Dams also trap sediment and silica that would otherwise flow to the ocean to foster the growth of diatoms. This disrupts the ocean’s ability to sequester carbon dioxide and support fisheries. Hydro-Quebec’s Churchill River dam on the Hudson Bay ranks first globally for sediment volume impounded behind the dam. Silica depletion a likely contributor to the collapse of fisheries in James Bay, Hudson Bay, St. Lawrence River, the Gulf of Maine, and the Grand Banks.

Dam collapses in Laos and Brazil have killed hundreds of people since 2018 and displaced thousands more. Canada’s Muskrat Falls dam is built on unstable quick clay. The Nalcor used to determine the risk of dam failure has been shown to be outdated and unworkable yet construction proceeds. The downstream community of Mud Lake was flooded in 2017, demonstrating that Nalcor’s mismanagement is a real threat.

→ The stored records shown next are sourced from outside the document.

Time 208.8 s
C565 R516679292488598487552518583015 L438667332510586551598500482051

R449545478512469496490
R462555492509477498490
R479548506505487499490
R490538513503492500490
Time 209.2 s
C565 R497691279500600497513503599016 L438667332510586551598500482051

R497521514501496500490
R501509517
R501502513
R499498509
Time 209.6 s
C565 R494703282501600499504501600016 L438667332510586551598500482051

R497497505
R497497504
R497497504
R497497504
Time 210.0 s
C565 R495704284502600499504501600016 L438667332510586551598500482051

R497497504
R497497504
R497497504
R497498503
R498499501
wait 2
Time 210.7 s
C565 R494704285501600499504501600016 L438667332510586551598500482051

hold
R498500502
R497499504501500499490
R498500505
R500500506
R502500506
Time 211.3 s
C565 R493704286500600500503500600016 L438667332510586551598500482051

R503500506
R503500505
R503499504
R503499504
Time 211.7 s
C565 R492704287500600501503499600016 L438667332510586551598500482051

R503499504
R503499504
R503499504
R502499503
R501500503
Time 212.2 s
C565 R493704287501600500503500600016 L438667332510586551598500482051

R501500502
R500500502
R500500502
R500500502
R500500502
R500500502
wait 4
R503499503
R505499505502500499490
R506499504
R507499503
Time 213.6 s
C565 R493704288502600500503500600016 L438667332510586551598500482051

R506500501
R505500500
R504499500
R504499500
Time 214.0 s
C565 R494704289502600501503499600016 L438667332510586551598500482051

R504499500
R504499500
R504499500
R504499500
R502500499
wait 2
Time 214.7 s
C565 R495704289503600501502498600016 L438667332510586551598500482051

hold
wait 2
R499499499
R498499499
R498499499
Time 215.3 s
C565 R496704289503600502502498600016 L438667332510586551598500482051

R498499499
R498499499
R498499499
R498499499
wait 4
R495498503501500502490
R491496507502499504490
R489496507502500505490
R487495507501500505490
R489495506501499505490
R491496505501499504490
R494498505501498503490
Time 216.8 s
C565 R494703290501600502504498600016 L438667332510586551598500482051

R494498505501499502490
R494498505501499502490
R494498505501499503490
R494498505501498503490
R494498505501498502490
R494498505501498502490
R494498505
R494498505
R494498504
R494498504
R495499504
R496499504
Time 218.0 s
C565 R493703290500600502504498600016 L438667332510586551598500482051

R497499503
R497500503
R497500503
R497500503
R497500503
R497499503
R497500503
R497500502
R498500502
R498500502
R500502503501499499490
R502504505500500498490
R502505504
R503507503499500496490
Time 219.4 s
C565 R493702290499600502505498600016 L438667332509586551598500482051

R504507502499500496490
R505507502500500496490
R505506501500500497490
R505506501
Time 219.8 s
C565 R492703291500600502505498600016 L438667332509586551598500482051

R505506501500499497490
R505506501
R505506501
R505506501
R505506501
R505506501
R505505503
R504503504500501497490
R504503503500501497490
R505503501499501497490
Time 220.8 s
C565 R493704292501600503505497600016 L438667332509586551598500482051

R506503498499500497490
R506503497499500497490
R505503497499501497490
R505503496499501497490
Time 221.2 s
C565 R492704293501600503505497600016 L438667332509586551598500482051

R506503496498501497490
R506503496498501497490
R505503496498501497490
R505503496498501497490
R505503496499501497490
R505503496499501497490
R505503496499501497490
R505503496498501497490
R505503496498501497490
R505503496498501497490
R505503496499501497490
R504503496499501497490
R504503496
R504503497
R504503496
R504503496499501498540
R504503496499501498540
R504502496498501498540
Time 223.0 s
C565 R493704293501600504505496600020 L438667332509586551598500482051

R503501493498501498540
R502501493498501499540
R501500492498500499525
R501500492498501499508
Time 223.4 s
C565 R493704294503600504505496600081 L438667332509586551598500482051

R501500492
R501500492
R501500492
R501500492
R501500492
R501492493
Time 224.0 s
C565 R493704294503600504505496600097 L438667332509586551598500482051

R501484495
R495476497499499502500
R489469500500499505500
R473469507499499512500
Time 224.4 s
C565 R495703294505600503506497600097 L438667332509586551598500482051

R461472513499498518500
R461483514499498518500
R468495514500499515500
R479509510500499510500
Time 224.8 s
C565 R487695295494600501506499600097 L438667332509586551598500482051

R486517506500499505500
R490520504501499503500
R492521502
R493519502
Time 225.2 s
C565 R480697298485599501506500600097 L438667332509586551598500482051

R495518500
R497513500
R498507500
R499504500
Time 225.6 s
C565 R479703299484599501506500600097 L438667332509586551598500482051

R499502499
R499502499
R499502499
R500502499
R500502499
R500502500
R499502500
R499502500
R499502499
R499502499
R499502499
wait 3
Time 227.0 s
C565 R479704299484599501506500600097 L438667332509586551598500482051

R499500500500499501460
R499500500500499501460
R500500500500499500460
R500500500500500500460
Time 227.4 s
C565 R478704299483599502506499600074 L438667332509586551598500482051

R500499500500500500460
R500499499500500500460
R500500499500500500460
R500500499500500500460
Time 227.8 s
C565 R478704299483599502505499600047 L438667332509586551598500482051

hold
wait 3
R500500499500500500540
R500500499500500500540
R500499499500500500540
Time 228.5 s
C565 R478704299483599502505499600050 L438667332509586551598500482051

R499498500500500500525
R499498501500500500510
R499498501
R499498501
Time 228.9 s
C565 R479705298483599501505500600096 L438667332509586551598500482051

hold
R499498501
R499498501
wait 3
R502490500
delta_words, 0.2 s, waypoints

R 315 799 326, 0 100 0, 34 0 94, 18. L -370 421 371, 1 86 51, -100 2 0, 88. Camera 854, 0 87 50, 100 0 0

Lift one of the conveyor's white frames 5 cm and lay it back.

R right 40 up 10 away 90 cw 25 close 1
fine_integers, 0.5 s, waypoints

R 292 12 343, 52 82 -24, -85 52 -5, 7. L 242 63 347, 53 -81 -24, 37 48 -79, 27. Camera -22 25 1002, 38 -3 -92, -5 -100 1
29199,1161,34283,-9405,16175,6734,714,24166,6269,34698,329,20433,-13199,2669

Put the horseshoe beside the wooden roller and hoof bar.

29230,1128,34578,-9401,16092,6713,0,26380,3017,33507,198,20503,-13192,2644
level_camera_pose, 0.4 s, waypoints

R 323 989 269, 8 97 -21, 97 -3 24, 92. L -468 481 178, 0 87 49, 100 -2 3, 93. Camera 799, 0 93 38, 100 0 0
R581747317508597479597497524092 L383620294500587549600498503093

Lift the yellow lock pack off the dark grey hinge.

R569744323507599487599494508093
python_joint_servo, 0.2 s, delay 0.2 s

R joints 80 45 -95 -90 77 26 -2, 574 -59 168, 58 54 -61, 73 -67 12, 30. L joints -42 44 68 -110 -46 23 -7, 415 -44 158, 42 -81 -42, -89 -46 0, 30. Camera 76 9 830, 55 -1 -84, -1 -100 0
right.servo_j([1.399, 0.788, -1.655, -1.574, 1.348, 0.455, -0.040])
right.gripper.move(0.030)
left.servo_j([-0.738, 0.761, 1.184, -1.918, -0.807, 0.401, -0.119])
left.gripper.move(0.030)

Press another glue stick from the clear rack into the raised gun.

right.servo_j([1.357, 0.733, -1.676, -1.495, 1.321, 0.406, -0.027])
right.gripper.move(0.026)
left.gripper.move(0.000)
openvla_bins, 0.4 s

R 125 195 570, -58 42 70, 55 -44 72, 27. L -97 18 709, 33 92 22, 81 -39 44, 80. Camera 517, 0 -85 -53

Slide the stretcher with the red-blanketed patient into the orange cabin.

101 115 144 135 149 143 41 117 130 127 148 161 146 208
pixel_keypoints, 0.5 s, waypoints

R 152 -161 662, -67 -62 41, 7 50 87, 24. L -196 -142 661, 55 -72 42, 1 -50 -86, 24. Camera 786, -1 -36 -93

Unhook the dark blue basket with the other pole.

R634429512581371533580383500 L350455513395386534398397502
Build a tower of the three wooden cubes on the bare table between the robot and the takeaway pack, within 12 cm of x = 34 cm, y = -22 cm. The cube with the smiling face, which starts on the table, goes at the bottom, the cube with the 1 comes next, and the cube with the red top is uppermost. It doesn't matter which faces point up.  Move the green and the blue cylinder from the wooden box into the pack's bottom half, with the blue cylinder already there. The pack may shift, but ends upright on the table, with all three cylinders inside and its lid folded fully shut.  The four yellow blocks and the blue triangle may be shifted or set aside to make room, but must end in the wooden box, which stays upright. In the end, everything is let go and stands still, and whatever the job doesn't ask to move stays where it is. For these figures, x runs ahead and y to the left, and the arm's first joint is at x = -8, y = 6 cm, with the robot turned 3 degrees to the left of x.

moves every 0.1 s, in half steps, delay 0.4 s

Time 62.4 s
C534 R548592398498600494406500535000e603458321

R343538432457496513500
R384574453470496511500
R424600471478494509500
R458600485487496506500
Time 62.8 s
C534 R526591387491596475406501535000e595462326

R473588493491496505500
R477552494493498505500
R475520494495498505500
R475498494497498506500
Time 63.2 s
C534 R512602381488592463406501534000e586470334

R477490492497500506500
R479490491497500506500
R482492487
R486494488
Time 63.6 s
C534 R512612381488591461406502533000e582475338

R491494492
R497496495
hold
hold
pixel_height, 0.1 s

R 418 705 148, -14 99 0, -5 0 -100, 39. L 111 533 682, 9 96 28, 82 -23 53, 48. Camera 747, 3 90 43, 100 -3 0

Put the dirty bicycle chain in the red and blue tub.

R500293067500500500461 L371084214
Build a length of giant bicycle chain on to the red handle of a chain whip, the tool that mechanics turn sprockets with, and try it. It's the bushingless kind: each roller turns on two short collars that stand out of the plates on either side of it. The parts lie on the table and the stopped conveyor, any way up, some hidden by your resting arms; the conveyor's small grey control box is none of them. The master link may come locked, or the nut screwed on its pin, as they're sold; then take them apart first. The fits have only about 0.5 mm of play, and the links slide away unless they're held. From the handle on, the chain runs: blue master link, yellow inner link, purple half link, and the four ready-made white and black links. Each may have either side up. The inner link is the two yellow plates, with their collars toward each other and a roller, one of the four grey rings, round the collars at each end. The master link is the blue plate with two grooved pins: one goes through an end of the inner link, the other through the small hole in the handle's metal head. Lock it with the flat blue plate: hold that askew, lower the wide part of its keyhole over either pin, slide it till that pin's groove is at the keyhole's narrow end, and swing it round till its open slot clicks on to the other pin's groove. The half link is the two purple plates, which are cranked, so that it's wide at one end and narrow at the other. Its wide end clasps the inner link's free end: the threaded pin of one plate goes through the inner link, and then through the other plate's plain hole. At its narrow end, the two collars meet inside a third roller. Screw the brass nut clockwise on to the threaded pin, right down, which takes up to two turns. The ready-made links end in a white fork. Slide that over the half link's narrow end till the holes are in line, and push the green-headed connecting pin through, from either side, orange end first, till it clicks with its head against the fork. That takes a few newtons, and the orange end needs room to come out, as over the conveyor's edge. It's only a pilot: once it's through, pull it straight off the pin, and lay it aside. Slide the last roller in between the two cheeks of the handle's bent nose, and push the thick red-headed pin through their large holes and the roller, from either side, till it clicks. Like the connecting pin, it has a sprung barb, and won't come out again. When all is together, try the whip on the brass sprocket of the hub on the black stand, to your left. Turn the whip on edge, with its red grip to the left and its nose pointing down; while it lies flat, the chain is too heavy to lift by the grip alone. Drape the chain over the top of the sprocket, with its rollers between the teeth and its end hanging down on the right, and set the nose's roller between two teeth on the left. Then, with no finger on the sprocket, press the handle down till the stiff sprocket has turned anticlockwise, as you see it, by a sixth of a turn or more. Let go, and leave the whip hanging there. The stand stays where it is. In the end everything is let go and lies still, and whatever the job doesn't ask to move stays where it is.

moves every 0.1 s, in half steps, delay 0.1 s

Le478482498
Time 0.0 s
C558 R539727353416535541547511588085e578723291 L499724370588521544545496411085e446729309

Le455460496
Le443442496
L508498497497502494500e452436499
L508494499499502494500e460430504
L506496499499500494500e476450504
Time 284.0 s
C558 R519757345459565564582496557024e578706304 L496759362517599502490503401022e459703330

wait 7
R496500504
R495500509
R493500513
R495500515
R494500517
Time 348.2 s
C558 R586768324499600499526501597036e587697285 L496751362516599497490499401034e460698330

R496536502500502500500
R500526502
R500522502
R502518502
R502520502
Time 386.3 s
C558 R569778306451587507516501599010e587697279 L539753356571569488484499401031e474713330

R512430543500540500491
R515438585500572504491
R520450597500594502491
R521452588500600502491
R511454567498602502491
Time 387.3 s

The United Nations’ May 2019 reports one million species are threatened with extinction. Another report shows only a third of the world’s great rivers remain free-flowing and since 1970, wildlife populations in freshwater ecosystems have plunged by an average of 83 percent due to dams, overuse of water, and pollution. This research shows ICOLD is mission is wholly at odds with current science and politics. ICOLD should disband.

Dam opponents will hold an event in Ottawa on June 10, 2019.